The main instigator of this anti-Meredith campaign is Amy (Rachel McAdams), Everett’s youngest sister, a very angry young woman who has met Meredith before. Only his laid-back brother Ben (Luke Williams) seems to have any sympathy for the unwelcome guest – perhaps too much, as it turns out.
The situation becomes almost unbearable for Meredith, so she calls for reinforcements. She asks her sister Julie (Claire Danes) to come to her aid. After Julie arrives, romantic complications develop rather quickly. Actually, much too quickly to be believable. In one scene, Julie and Everett carry on a totally unconvincing conversation about a totem pole while walking together searching for Meredith. This little talk is supposed to clue us in on their strong attraction to each other, but I sensed no chemistry between the usually fine actors playing these two characters.
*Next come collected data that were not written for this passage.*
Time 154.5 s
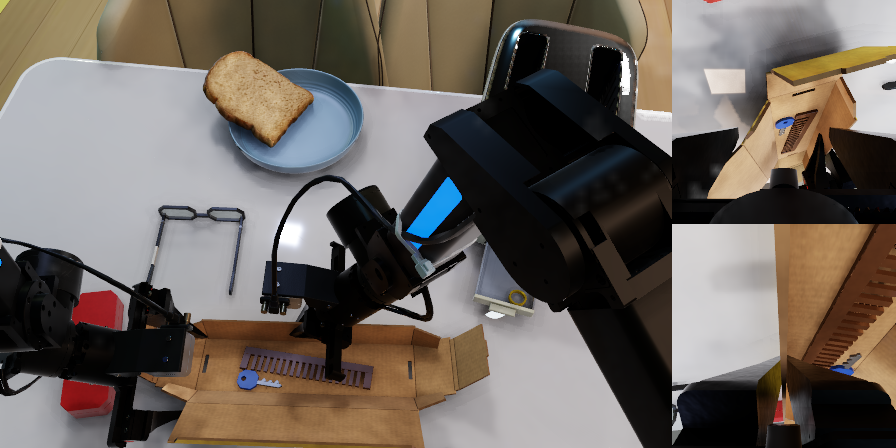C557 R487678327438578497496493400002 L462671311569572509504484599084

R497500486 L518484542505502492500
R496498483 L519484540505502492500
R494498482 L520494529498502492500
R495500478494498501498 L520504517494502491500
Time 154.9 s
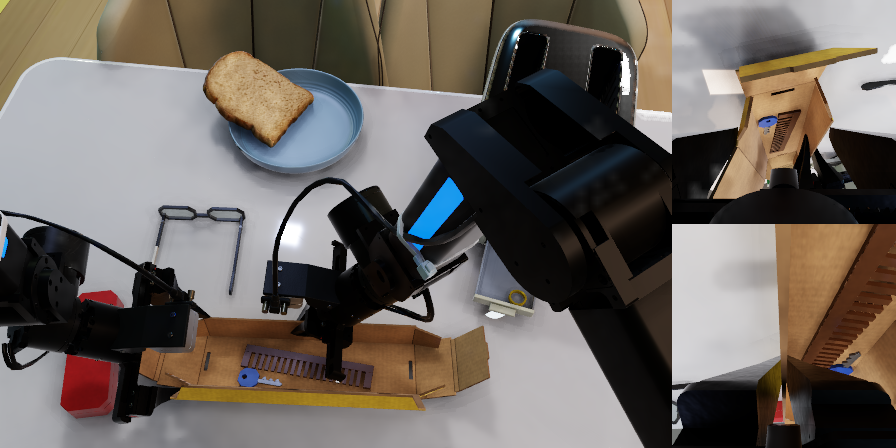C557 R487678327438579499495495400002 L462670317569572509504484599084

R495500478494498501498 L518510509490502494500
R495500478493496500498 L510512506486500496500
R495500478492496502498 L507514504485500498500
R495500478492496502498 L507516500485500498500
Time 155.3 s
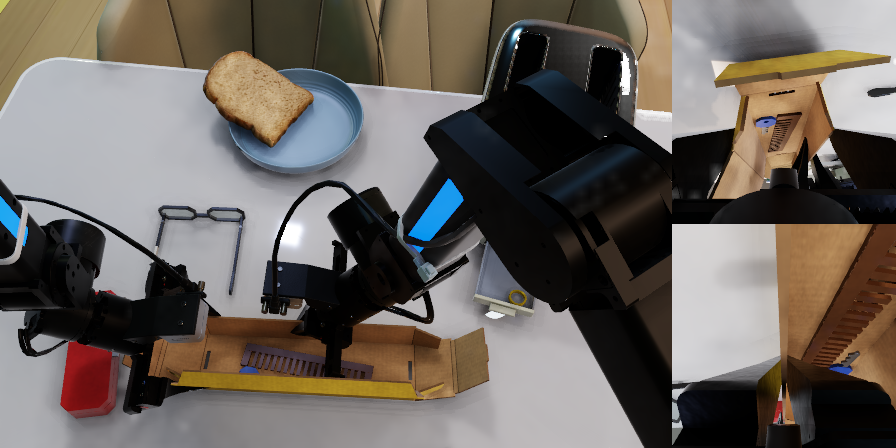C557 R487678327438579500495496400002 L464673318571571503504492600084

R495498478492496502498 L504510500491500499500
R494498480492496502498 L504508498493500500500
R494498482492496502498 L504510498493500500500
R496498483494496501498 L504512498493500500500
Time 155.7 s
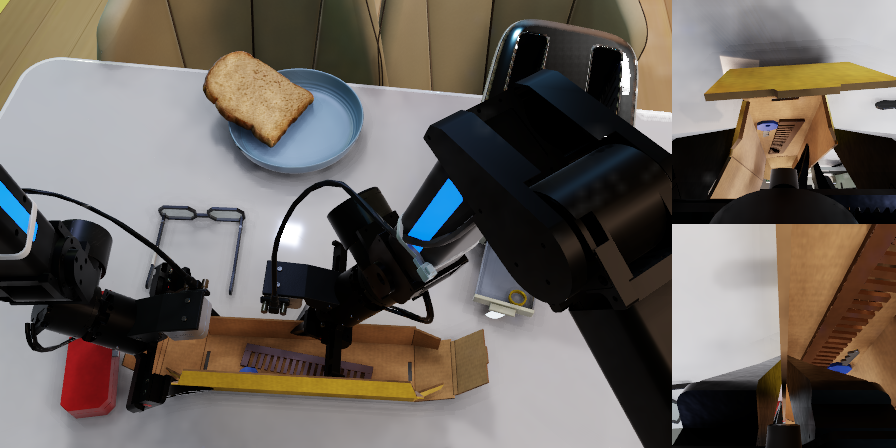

Writer/director Thomas Bezucha (Big Eden) turns The Family Stone into a combined tearjerker/slapstick comedy with only limited success. The serious illness of one character casts a pall over the holiday get-together, and the film’s silly pratfalls failed to cheer me up. However, I loved the tenderness expressed between Diane Keaton’s character and her husband (Craig T. Nelson) in their few scenes together. Luke Wilson also impressed me with his appealing, sensitive performance. He plays the most sympathetic character in this large ensemble cast. And, while doing an excellent job in a very difficult role, Sarah Jessica Parker comes across so annoying I almost sided with the Stones in their judgment about Meredith -- which probably proves that Parker deserves her recent Golden Globe nomination for this performance.
Although The Family Stone can’t match Home for the Holidays and Stuart Saves His Family in their entertaining presentation of similar themes, it serves as another reminder to be more tolerant of each other, and that’s an appropriate message for the holidays -- or for any time of the year.
(Released by Fox 2000 Pictures and rated “PG-13” for some sexual content including dialogue and drug references.)